Uno de los valores prevalentes en nuestro tiempo es el de la igualdad. Su consecución se dificulta porque las sociedades actuales son heterogéneas, plurales. Para resolver la aporía se ha diseñado un sistema de cuotas, aplicado primordialmente al sexo (que ahora llaman "género"). Es decir, que haya tantas mujeres como varones en los puestos de representación, de cierta dignidad o mejores ingresos. Caminamos penosamente hacia tal paridad, por ejemplo, en la dirigencia de los partidos políticos. Aun así, nótese que en esos casos el líder supremo del partido suele ser un varón, como toda la vida de Dios.
Hay otros muchos círculos (ahora se dice "ámbitos") en donde no se acepta la paridad de sexos.
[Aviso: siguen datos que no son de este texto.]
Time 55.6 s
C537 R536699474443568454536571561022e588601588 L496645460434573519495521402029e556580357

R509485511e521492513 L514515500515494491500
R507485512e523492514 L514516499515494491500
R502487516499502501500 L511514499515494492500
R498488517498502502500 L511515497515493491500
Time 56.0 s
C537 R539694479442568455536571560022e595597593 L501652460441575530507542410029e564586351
Por ejemplo, sin ir más lejos, en las asociaciones feministas. No se colige que para defender los derechos e intereses de las mujeres se tenga que excluir a los varones. Pero es así como funciona.
Asombra que en esa gran institución española que es el fútbol apenas figuren mujeres. No solo en el plantel de futbolistas (lo cual parece bastante lógico), sino en el de los entrenadores, árbitros, directores de los clubes, periodistas deportivos.
Obsesionados como estamos por el sexo (en todos los sentidos, no solo en el clasificatorio), no nos percatamos de que se podrían establecer cuotas por otros varios factores de desigualdad. Por ejemplo, el de la edad. Cada vez hay más viejos (ahora dicen "mayores") en la población, pero por eso mismo llama la atención su escasa presencia en los puestos de conocimiento, poder o responsabilidad. Lo que es peor, ningún partido político se queja de ello. Al contrario, en todos los dominios de la vida colectiva predomina una verdadera efebocracia (poder de los jóvenes). Llama la atención el derroche que supone despreciar el valor de la experiencia. Precisamente tendría que destacarse mucho más en una sociedad compleja como es la actual.
Hay otros varios aspectos de la desigualdad que se toleran fácilmente. Por ejemplo, en el mundo de la cultura (museos, exposiciones, editoriales, medios de comunicación o entretenimiento, etc.), el hecho de ser catalán supone un mérito reconocido. Los nacidos en otras regiones tienen menos oportunidades. Sucede igualmente que nadie protesta por esa desigualdad tan escandalosa. Es un contraste llamativo con los agravios que suele manifestar Cataluña y que ha dado paso al independentismo.
La población española admite un 10%, más o menos, de inmigrantes extranjeros nacionalizados, de primera o de segunda generación. Es fácil reconocer que esa proporción no se aplica en numerosas instancias. Por ejemplo, el cuerpo de diputados y senadores de la nación no admite un 10% de inmigrantes extranjeros nacionalizados, puede que ni siquiera el uno por ciento. Apenas se dejan ver en un lugar tan destacado y que teóricamente deberían ser representativo de la población. Luego se nos llena la boca con el orgullo de que en España no hay xenofobia.
Como síntesis. Resulta fácil razonar que la vida pública, en su más amplio sentido, debe dar las mismas oportunidades a todos los españoles sin distinción de cualidades que no se pueden cambiar. Pero se trata de una aspiración que no se cumple, ni siquiera se plantea, y nadie se molesta por ello. Seguimos siendo una nación de borregos, dicho sea con todo el respeto por esos pacientes animales.